The Universal Declaration of Human Rights and Islam!
Epigraph:
US Supreme Court Chamber: There is a Frieze above the Bench, which includes the Holy Prophet Muhammad among the 18 Great Law-Givers
By Zia H Shah MD
This examines the philosophical and historical basis of human rights.
With the election of a son of a Kenyan man to the highest office in USA we see gradual perfection of the vision expressed in the words, "We hold these truths to be self-evident, that all men are created equal." But at the same time, suicidal bombings by terrorist, the outrageous violations of human rights in Guantanamo and Abu Ghraib, the indifference to the so called collateral damage in air bombings, have again rekindled the question as to what are the human rights and where do they come from. The events since September 11, 2001 have jolted every citizen of the planet earth with renewed quaking and put them on a quest to look for answers. Is life of an American more sacred than a non-American? What if he or she is a Muslim? Are all humans truly created equal? Where did the words, 'We hold these truths to be self-evident, that all men are created equal;' come from? To one exposed to Western media only these noble words came from the pen of President Thomas Jefferson, as he authored United States Declaration of Independence in 1776. But a more cultured Westerner may know what Wikipedia mentions, under the heading all men are created equal, "Many of the ideas in the Declaration were borrowed from the English liberal political philosopher John Locke." But that is where Western scholarship ends. Locke lived in the seventeenth and eighteenth century. Such is the dissociation of the Western writers in terms of ignoring the beauties of Islam, that they can attribute all such liberal ideas with a straight face to Western philosophers, despite the fact the Muslim literature has been replete with mention of the Holy Prophet Muhammad, saying to a crowd of more than a hundred thousand people, at the time of the final pilgrimage, an event that itself symbolizes human equality, "All of you are equal. All men, whatever nation or tribe they may belong to, and whatever station in life they may hold, are equal. Allah has made you brethren one to another, so be not divided. An Arab has no preference over a non-Arab, nor a non-Arab over an Arab; nor is a white one to be preferred to a dark one, nor a dark one to a white one." The whole of his sermon is recorded in history and has been more famous and cherished than President Abraham Lincoln's Gettysburg address, in the Muslim world, over the centuries. This is where human equality began, not only for the Muslims but for the whole of humanity!

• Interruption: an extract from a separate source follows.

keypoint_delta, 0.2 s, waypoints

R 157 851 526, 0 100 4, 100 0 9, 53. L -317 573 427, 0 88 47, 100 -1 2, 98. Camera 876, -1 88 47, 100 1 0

Fast forward to World War II. Dr. Andrew Conway Ivy was appointed by the American Medical Association as its representative at the 1946 Nuremberg Medical Trial for Nazi doctors. By 1945 he was probably 'the most famous doctor in the country.' He wrote, "Only in a moral world, a world of responsibility, can man be free and live as a human being should. Men are truly equal and free only as creatures of God, because only as the children of God and only in the sight of God and ultimate moral law are men truly equal." In the Nuremberg trial he struggled with the question that if man-made law is the sole source of basic human rights, why condemn the Nazi assault on Jews, Gypsies, Poles, and political enemies; and having shaken by this perplexing trial he concluded:
If God and the ultimate moral law are denied, there can be no absolute argument against slavery, against 'might makes right' and man's greedy exploitation of man. If human beings have no absolute intrinsic value, no absolute intrinsic freedom of decision, no absolute liberty, no absolute duties, they possess only extrinsic value and may be used as chattels, slaves or serfs by those who have the intelligence and power.
It took the catalyst of World War II, after millions of casualties, to propel human rights onto the world stage and into the global conscience. On December 10, 1948, the Universal Declaration of Human Rights was adopted by the 56 members of the United Nations. The vote was unanimous, although eight nations chose to abstain. Articles I and II could be considered paraphrasing, in contemporary legal terminology, of what the Prophet Muhammad, may peace be on him, had said in his address at the time of last pilgrimage, in 632 CE, or what President Thomas Jefferson wrote more than a millennium later. Article I states, "All human beings are born free and equal in dignity and rights. They are endowed with reason and conscience and should act towards one another in a spirit of brotherhood." As the Prophet delivered his farewell speech, to an unprecedented large gathering, standing on the back of his camel Qaswa, he raised his hands and joined the fingers of one hand with the other and then said, "Even as the fingers of the two hands are equal, so are human beings equal to one another. No one has any right, any superiority to claim over another. You are as brothers."